What Is Cloud Native Observability V. Visibility and Why Is It So Important?
Why the shift to cloud-native observability has arrived, and a meaningful definition of what it is, the resulting significance, and implications.
Join the DZone community and get the full member experience.Join For Free
Cloud-native technologies are revolutionary and disruptive to existing infrastructure, application, and monitoring methods that result in opacity problems. We’ll go into more detail as to why the shift to cloud-native observability has arrived, propose a broader, more meaningful definition of what it is, the resulting significance, and deeper implications. But first, let’s revisit containerization, and by extension, why cloud-native observability is so important.

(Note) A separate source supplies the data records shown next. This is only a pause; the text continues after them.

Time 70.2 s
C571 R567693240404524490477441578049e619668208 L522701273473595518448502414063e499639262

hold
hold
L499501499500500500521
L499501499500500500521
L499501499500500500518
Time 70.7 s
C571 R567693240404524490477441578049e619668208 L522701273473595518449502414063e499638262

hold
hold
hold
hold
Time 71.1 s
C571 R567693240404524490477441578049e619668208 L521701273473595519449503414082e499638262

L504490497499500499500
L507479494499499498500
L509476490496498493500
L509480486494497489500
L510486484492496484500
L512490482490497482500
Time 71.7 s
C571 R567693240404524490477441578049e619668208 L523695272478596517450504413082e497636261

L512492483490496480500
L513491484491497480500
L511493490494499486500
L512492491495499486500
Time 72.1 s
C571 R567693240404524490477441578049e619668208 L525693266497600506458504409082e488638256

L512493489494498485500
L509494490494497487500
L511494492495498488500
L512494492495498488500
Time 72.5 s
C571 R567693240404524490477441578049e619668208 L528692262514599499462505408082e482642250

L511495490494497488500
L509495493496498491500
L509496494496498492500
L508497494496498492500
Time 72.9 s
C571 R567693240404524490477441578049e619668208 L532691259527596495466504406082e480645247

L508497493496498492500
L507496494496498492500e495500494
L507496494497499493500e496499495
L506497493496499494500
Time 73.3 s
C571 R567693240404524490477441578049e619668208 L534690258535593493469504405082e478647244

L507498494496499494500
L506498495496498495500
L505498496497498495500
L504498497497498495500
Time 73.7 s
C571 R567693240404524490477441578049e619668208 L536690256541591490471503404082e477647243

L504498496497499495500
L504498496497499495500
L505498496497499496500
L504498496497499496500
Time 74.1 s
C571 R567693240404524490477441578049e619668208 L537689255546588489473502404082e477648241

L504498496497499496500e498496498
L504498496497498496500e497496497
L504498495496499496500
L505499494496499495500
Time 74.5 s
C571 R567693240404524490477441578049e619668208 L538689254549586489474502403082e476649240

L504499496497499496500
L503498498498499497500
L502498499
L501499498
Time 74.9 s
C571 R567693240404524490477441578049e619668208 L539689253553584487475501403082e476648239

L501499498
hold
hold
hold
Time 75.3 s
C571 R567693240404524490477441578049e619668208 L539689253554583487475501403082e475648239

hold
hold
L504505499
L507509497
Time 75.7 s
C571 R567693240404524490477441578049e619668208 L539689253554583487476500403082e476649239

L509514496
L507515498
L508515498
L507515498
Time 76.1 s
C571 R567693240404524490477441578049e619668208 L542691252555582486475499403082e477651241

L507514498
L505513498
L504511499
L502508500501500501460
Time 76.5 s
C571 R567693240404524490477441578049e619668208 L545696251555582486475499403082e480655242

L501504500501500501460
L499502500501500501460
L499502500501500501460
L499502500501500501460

Virtualization and Cloud-Native/Container-Based Systems
There is no intervening hypervisor between the OS and the underlying infrastructure in containerized environments, enabling applications and developers to take full advantage of the benefits of cloud-native development and deployment in terms of interoperability, efficiency, and performance. Consequently, in addition to the resulting efficiency and portability advantages, containerization makes it possible to access and use operating system (and kernel) services directly to examine the state and operation of the underlying infrastructure (nodes/bare metal servers), as well as the attendant services, the operating system, and applications. This is profoundly important because in the cloud-native world – network topology (physical and virtual) is hidden, interfaces (network namespaces) are hidden, data flows are hidden, and to make matters even more challenging - resources can be ephemeral - dynamically configured, provisioned, deployed and reused.
Stated more clearly; cloud-native, serverless, compute environments while representing the most scalable, open, and performant way to exploit cloud infrastructure have the side effect of obfuscating or making it very difficult or impossible to observe, instrument, and monitor the systems with legacy tools and technologies that were previously relied on providing observability metrics (packet brokers, vTAPs, SPAN/Mirror ports, network flow statistics, logs, and traditional metrics).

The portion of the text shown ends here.